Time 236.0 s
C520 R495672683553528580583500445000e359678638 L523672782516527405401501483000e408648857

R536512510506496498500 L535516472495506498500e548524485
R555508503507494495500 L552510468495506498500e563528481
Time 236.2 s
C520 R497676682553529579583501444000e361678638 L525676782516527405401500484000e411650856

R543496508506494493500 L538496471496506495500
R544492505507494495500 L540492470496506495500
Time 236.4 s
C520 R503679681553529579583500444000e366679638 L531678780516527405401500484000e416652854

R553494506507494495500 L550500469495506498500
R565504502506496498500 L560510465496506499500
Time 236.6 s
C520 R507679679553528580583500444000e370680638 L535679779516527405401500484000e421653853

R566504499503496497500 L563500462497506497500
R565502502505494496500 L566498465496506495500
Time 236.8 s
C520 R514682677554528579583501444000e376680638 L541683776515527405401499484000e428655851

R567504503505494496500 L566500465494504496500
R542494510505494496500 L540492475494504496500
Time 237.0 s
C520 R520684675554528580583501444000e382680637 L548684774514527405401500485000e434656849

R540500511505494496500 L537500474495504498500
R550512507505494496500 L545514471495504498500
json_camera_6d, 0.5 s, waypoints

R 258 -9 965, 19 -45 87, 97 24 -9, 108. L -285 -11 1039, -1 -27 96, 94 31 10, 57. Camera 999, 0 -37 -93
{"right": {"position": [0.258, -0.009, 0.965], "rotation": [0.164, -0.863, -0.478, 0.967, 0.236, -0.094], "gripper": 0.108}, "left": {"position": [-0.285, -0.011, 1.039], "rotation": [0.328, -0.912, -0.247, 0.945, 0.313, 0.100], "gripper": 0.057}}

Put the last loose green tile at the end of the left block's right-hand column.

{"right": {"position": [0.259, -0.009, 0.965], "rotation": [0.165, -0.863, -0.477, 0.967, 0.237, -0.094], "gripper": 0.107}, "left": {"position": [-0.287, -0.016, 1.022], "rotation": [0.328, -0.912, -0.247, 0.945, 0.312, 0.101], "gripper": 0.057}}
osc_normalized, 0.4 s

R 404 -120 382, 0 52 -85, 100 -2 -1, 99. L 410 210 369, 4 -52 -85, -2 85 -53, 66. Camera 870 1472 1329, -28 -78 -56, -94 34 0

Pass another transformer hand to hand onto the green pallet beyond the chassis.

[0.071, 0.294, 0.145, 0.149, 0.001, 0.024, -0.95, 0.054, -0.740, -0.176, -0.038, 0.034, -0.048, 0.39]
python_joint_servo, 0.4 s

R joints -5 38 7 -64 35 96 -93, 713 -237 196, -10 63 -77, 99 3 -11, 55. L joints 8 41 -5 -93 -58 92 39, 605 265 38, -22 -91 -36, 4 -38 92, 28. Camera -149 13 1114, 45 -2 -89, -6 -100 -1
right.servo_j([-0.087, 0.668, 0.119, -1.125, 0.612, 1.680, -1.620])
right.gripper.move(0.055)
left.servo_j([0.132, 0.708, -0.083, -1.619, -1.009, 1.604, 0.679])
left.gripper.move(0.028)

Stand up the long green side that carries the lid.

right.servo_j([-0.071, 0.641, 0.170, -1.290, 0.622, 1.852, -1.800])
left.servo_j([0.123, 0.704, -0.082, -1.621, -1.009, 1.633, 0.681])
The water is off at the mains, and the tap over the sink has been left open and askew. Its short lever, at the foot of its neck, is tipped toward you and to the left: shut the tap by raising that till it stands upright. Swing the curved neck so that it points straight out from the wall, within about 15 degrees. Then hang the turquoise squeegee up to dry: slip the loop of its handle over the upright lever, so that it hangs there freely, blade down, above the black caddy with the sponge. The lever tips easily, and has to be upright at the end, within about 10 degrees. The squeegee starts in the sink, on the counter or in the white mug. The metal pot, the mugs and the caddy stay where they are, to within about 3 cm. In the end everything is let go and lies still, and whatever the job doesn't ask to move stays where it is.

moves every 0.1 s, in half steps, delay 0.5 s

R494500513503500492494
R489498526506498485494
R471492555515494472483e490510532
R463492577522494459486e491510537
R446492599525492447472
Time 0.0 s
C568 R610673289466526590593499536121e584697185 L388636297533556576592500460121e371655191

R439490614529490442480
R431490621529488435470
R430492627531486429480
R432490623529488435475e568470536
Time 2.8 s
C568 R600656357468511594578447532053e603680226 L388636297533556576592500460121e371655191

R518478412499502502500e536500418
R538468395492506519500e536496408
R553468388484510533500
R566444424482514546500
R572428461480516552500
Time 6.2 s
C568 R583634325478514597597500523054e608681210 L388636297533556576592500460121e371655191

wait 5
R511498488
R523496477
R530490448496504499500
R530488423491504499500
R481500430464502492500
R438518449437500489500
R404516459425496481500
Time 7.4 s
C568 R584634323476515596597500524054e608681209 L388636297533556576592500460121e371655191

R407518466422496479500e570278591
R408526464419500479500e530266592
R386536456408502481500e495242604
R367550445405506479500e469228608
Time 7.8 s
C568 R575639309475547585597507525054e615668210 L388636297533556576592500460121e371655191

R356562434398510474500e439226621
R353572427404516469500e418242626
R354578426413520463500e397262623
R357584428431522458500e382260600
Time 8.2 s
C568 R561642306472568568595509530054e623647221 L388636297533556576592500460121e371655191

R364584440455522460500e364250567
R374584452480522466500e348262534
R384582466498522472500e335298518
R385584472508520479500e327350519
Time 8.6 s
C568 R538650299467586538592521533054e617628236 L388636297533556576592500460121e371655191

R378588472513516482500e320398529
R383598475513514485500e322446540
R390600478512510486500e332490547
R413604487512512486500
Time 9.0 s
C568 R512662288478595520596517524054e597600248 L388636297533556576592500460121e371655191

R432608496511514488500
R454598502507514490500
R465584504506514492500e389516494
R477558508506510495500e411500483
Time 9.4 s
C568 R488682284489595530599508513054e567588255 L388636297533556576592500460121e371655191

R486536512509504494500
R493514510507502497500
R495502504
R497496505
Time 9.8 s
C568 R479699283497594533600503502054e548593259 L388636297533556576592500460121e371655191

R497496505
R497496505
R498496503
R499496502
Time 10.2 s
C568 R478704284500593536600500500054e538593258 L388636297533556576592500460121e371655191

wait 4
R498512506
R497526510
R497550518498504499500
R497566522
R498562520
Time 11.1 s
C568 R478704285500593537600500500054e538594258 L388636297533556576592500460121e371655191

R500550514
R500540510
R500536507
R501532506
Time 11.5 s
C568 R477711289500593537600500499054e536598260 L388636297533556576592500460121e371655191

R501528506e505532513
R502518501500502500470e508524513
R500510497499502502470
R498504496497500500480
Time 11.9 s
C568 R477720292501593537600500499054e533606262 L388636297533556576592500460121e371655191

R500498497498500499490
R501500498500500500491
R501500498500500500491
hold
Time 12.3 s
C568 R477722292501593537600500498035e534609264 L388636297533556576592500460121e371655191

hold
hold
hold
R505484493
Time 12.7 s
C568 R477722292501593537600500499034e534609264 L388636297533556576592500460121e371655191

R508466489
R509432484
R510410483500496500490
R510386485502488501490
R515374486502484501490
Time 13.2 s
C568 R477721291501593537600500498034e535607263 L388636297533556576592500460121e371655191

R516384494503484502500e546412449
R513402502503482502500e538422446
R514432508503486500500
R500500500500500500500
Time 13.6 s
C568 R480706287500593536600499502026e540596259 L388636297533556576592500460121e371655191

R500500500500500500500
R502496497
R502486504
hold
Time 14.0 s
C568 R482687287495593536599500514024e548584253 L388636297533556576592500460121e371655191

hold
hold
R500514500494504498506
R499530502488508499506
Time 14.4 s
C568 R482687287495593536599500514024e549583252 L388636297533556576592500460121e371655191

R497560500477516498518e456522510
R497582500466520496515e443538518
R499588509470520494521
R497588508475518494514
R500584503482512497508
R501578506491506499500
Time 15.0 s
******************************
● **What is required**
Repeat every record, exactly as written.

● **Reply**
Time 236.0 s
C520 R495672683553528580583500445000e359678638 L523672782516527405401501483000e408648857

R536512510506496498500 L535516472495506498500e548524485
R555508503507494495500 L552510468495506498500e563528481
Time 236.2 s
C520 R497676682553529579583501444000e361678638 L525676782516527405401500484000e411650856

R543496508506494493500 L538496471496506495500
R544492505507494495500 L540492470496506495500
Time 236.4 s
C520 R503679681553529579583500444000e366679638 L531678780516527405401500484000e416652854

R553494506507494495500 L550500469495506498500
R565504502506496498500 L560510465496506499500
Time 236.6 s
C520 R507679679553528580583500444000e370680638 L535679779516527405401500484000e421653853

R566504499503496497500 L563500462497506497500
R565502502505494496500 L566498465496506495500
Time 236.8 s
C520 R514682677554528579583501444000e376680638 L541683776515527405401499484000e428655851

R567504503505494496500 L566500465494504496500
R542494510505494496500 L540492475494504496500
Time 237.0 s
C520 R520684675554528580583501444000e382680637 L548684774514527405401500485000e434656849

R540500511505494496500 L537500474495504498500
R550512507505494496500 L545514471495504498500
json_camera_6d, 0.5 s, waypoints

R 258 -9 965, 19 -45 87, 97 24 -9, 108. L -285 -11 1039, -1 -27 96, 94 31 10, 57. Camera 999, 0 -37 -93
{"right": {"position": [0.258, -0.009, 0.965], "rotation": [0.164, -0.863, -0.478, 0.967, 0.236, -0.094], "gripper": 0.108}, "left": {"position": [-0.285, -0.011, 1.039], "rotation": [0.328, -0.912, -0.247, 0.945, 0.313, 0.100], "gripper": 0.057}}

Put the last loose green tile at the end of the left block's right-hand column.

{"right": {"position": [0.259, -0.009, 0.965], "rotation": [0.165, -0.863, -0.477, 0.967, 0.237, -0.094], "gripper": 0.107}, "left": {"position": [-0.287, -0.016, 1.022], "rotation": [0.328, -0.912, -0.247, 0.945, 0.312, 0.101], "gripper": 0.057}}
osc_normalized, 0.4 s

R 404 -120 382, 0 52 -85, 100 -2 -1, 99. L 410 210 369, 4 -52 -85, -2 85 -53, 66. Camera 870 1472 1329, -28 -78 -56, -94 34 0

Pass another transformer hand to hand onto the green pallet beyond the chassis.

[0.071, 0.294, 0.145, 0.149, 0.001, 0.024, -0.95, 0.054, -0.740, -0.176, -0.038, 0.034, -0.048, 0.39]
python_joint_servo, 0.4 s

R joints -5 38 7 -64 35 96 -93, 713 -237 196, -10 63 -77, 99 3 -11, 55. L joints 8 41 -5 -93 -58 92 39, 605 265 38, -22 -91 -36, 4 -38 92, 28. Camera -149 13 1114, 45 -2 -89, -6 -100 -1
right.servo_j([-0.087, 0.668, 0.119, -1.125, 0.612, 1.680, -1.620])
right.gripper.move(0.055)
left.servo_j([0.132, 0.708, -0.083, -1.619, -1.009, 1.604, 0.679])
left.gripper.move(0.028)

Stand up the long green side that carries the lid.

right.servo_j([-0.071, 0.641, 0.170, -1.290, 0.622, 1.852, -1.800])
left.servo_j([0.123, 0.704, -0.082, -1.621, -1.009, 1.633, 0.681])
The water is off at the mains, and the tap over the sink has been left open and askew. Its short lever, at the foot of its neck, is tipped toward you and to the left: shut the tap by raising that till it stands upright. Swing the curved neck so that it points straight out from the wall, within about 15 degrees. Then hang the turquoise squeegee up to dry: slip the loop of its handle over the upright lever, so that it hangs there freely, blade down, above the black caddy with the sponge. The lever tips easily, and has to be upright at the end, within about 10 degrees. The squeegee starts in the sink, on the counter or in the white mug. The metal pot, the mugs and the caddy stay where they are, to within about 3 cm. In the end everything is let go and lies still, and whatever the job doesn't ask to move stays where it is.

moves every 0.1 s, in half steps, delay 0.5 s

R494500513503500492494
R489498526506498485494
R471492555515494472483e490510532
R463492577522494459486e491510537
R446492599525492447472
Time 0.0 s
C568 R610673289466526590593499536121e584697185 L388636297533556576592500460121e371655191

R439490614529490442480
R431490621529488435470
R430492627531486429480
R432490623529488435475e568470536
Time 2.8 s
C568 R600656357468511594578447532053e603680226 L388636297533556576592500460121e371655191

R518478412499502502500e536500418
R538468395492506519500e536496408
R553468388484510533500
R566444424482514546500
R572428461480516552500
Time 6.2 s
C568 R583634325478514597597500523054e608681210 L388636297533556576592500460121e371655191

wait 5
R511498488
R523496477
R530490448496504499500
R530488423491504499500
R481500430464502492500
R438518449437500489500
R404516459425496481500
Time 7.4 s
C568 R584634323476515596597500524054e608681209 L388636297533556576592500460121e371655191

R407518466422496479500e570278591
R408526464419500479500e530266592
R386536456408502481500e495242604
R367550445405506479500e469228608
Time 7.8 s
C568 R575639309475547585597507525054e615668210 L388636297533556576592500460121e371655191

R356562434398510474500e439226621
R353572427404516469500e418242626
R354578426413520463500e397262623
R357584428431522458500e382260600
Time 8.2 s
C568 R561642306472568568595509530054e623647221 L388636297533556576592500460121e371655191

R364584440455522460500e364250567
R374584452480522466500e348262534
R384582466498522472500e335298518
R385584472508520479500e327350519
Time 8.6 s
C568 R538650299467586538592521533054e617628236 L388636297533556576592500460121e371655191

R378588472513516482500e320398529
R383598475513514485500e322446540
R390600478512510486500e332490547
R413604487512512486500
Time 9.0 s
C568 R512662288478595520596517524054e597600248 L388636297533556576592500460121e371655191

R432608496511514488500
R454598502507514490500
R465584504506514492500e389516494
R477558508506510495500e411500483
Time 9.4 s
C568 R488682284489595530599508513054e567588255 L388636297533556576592500460121e371655191

R486536512509504494500
R493514510507502497500
R495502504
R497496505
Time 9.8 s
C568 R479699283497594533600503502054e548593259 L388636297533556576592500460121e371655191

R497496505
R497496505
R498496503
R499496502
Time 10.2 s
C568 R478704284500593536600500500054e538593258 L388636297533556576592500460121e371655191

wait 4
R498512506
R497526510
R497550518498504499500
R497566522
R498562520
Time 11.1 s
C568 R478704285500593537600500500054e538594258 L388636297533556576592500460121e371655191

R500550514
R500540510
R500536507
R501532506
Time 11.5 s
C568 R477711289500593537600500499054e536598260 L388636297533556576592500460121e371655191

R501528506e505532513
R502518501500502500470e508524513
R500510497499502502470
R498504496497500500480
Time 11.9 s
C568 R477720292501593537600500499054e533606262 L388636297533556576592500460121e371655191

R500498497498500499490
R501500498500500500491
R501500498500500500491
hold
Time 12.3 s
C568 R477722292501593537600500498035e534609264 L388636297533556576592500460121e371655191

hold
hold
hold
R505484493
Time 12.7 s
C568 R477722292501593537600500499034e534609264 L388636297533556576592500460121e371655191

R508466489
R509432484
R510410483500496500490
R510386485502488501490
R515374486502484501490
Time 13.2 s
C568 R477721291501593537600500498034e535607263 L388636297533556576592500460121e371655191

R516384494503484502500e546412449
R513402502503482502500e538422446
R514432508503486500500
R500500500500500500500
Time 13.6 s
C568 R480706287500593536600499502026e540596259 L388636297533556576592500460121e371655191

R500500500500500500500
R502496497
R502486504
hold
Time 14.0 s
C568 R482687287495593536599500514024e548584253 L388636297533556576592500460121e371655191

hold
hold
R500514500494504498506
R499530502488508499506
Time 14.4 s
C568 R482687287495593536599500514024e549583252 L388636297533556576592500460121e371655191

R497560500477516498518e456522510
R497582500466520496515e443538518
R499588509470520494521
R497588508475518494514
R500584503482512497508
R501578506491506499500
Time 15.0 s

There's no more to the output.